Jonathan Barnett is a Professor of Law at USC Gould School of Law. This post is based on his recent paper forthcoming in the University of Chicago Business Law Review. Related research from the Program on Corporate Governance includes Are M&A Contract Clauses Value Relevant to Target and Bidder Shareholders? (discussed on the Forum here) by John C. Coates, Darius Palia, and Ge Wu; The New Look of Deal Protection (discussed on the Forum here) by Fernan Restrepo and Guhan Subramanian; and Why Firms Adopt Antitakeover Arrangements by Lucian Bebchuk.
Antitrust and competition regulators in the United States, the European Union, the United Kingdom, and other prominent jurisdictions have recently emphasized the risk posed to competitive markets by so-called “killer acquisitions.” According to this assertion, which has been adopted by much of the policy and scholarly literature, leading technology platforms—commonly known as “Big Tech”—regularly engage in serial acquisitions of startups to suppress competitive threats posed by small innovators.
These claims have already had palpable effects on the merger review process.
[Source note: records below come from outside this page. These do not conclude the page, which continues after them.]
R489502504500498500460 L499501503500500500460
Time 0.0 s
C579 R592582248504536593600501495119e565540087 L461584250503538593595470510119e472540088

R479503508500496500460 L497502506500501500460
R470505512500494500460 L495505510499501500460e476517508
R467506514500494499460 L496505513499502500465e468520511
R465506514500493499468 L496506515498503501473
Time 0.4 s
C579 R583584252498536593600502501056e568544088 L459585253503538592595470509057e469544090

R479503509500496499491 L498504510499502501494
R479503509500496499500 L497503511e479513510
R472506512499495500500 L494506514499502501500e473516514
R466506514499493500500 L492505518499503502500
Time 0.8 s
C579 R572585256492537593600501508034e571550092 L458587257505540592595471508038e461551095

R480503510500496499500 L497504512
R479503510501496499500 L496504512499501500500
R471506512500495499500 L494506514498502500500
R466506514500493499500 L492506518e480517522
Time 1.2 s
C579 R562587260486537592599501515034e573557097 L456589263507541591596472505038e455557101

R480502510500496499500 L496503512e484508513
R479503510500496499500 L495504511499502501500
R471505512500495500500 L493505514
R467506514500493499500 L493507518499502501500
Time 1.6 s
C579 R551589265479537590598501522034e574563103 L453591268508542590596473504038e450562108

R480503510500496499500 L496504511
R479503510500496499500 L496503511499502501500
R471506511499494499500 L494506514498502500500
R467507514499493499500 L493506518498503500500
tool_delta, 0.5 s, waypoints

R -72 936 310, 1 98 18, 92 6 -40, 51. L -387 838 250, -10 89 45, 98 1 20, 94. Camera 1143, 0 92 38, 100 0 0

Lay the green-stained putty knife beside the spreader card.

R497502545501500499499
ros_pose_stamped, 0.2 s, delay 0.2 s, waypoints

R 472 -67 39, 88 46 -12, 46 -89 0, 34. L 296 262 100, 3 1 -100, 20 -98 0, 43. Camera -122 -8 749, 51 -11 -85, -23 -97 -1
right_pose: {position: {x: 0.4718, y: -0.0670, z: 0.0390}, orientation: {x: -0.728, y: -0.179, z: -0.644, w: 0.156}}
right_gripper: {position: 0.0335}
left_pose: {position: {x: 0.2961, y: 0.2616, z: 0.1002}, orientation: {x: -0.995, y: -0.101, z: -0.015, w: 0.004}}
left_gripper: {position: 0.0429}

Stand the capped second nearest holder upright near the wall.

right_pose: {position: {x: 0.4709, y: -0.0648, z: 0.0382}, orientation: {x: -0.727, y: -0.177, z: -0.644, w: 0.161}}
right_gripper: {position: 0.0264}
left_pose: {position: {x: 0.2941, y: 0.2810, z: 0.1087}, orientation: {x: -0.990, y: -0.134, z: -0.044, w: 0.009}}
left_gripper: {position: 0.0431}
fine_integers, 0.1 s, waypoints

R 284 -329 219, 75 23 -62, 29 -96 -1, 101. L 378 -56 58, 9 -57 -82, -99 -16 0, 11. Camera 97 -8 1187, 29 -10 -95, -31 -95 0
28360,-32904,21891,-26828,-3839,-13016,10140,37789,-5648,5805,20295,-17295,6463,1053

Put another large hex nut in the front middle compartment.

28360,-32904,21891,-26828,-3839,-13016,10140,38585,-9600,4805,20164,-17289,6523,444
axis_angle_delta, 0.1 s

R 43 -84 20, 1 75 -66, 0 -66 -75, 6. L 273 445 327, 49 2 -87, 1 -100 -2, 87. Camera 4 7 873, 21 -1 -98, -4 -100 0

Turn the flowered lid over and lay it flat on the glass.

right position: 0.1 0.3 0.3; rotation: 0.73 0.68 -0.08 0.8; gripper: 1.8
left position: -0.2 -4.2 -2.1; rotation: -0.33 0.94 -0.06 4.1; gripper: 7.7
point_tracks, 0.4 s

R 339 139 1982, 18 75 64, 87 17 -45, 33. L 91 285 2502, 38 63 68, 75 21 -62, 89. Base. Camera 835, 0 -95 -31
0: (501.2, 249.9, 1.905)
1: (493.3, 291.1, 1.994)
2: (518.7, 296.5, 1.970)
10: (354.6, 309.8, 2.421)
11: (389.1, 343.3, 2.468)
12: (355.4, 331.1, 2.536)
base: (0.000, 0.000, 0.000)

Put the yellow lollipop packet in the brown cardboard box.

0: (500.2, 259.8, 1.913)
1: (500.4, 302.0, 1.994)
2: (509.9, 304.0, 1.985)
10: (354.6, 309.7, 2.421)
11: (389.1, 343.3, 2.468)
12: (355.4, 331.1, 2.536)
Policymakers in the US and the EU have advocated lowering or shifting the burden of proof in merger review, or lowering or eliminating the reporting threshold, to challenge more easily acquisitions of startups by large technology platforms. In May 2023, the European Union’s Digital Markets Act went into force, which requires the largest technology platforms to report all acquisitions of firms in digital markets. In June 2023, the FTC (with the “concurrence” of the Department of Justice) released proposed revised pre-merger notification requirements, which require notifying firms to disclose all acquisitions during the preceding 10 years in markets where the merging parties had “horizontal overlaps” (regardless of firm size). In August 2023, the FTC and the DOJ released proposed revised merger guidelines, which raise concerns about the competitive risks posed by incumbent acquisitions of “nascent” competitors.